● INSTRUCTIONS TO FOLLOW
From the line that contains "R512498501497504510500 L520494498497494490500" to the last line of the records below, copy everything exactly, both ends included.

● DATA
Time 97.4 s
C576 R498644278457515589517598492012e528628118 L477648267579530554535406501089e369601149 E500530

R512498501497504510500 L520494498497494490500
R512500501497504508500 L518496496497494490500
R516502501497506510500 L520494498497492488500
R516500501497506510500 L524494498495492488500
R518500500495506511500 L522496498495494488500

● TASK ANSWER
R512498501497504510500 L520494498497494490500
R512500501497504508500 L518496496497494490500
R516502501497506510500 L520494498497492488500
R516500501497506510500 L524494498495492488500
R518500500495506511500 L522496498495494488500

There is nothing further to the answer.